Imperial Metals (TSE) is teaming up with Japan-based Sumitomo on a new project in Niger, Africa.
The companies are forming a joint venture on the 748-sq.-km M’Banga gold concession, west of the capital city of Niger. Imperial will be the operator and hold a 60% interest, while Sumitomo will hold 40%. The partners must spend US$2.5 million on exploration during the first three years and complete a feasibility study within one year.
The government of Niger can acquire up to a 20% interest, half of which is carried, by providing 10% of the capital funding following completion of a feasibility study. At such time, Imperial will be reduced to a 48% interest and Sumitomo will hold 32%.
Imperial will hold the right to purchase an additional 3% interest from Sumitomo for fair market value.
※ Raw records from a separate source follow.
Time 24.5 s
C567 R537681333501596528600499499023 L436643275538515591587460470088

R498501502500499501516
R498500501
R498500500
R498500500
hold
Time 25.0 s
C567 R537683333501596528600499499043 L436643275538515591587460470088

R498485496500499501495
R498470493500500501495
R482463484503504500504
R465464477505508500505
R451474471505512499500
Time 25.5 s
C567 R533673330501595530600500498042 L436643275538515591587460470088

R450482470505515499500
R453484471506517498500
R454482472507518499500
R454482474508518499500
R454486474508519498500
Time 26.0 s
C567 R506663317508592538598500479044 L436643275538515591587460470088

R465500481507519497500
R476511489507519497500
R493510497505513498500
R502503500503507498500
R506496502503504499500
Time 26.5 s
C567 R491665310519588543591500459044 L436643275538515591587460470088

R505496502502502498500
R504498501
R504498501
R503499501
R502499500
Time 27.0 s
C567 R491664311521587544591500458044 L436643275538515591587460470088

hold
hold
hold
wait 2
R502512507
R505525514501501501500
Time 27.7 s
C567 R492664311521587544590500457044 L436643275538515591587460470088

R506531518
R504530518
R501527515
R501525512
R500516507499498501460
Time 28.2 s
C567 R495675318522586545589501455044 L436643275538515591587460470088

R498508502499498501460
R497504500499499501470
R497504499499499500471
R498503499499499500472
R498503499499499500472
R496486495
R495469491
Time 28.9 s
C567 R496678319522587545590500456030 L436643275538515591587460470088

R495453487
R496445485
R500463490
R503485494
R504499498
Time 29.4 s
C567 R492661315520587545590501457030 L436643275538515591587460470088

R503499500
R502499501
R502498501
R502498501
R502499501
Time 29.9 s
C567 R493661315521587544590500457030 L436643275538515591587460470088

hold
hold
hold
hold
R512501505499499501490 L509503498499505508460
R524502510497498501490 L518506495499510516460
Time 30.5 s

The M’Banga concession lies within the Birimian formation and is immediately adjacent to ground recently granted to Barrick Gold and to Ashanti Gold Mines.
Exploration activity in recent years was carried out by the Japanese government through the Metal Mining Association of Japan. Trenching on stockwork vein systems has returned values of up to 16.38 grams gold per tonne over 10 metres.
An exploration program, budgeted at US$1.2 million, is already under way. Work will include geophysical surveys, soil sampling, trenching, auger drilling and follow-up diamond drilling.
Sumitomo holds the right to acquire a 35% interest in Imperial’s Mount Polley project in central British Columbia. Imperial recently revised the economics for the gold-copper project using its updated reserve estimate.
The proposed open pit is estimated to contain 81.5 million tonnes grading 0.41 gram gold and 0.3% copper, at a stripping ratio of 1.12-to-1. With a plant capacity of 6.5 million tonnes per year, Mount Polley is expected to produce a total of 894,000 oz. gold and 367 million lb. copper over a mine life of 14 years.
Cash costs are projected at US$277 per oz. gold, using copper as a credit (or US53 cents per lb. copper, with gold as a credit). Capital costs, including contingency and working capital, are estimated at $117 million.
Talks are ongoing with the British Columbia government regarding infrastructure support and electricity pricing.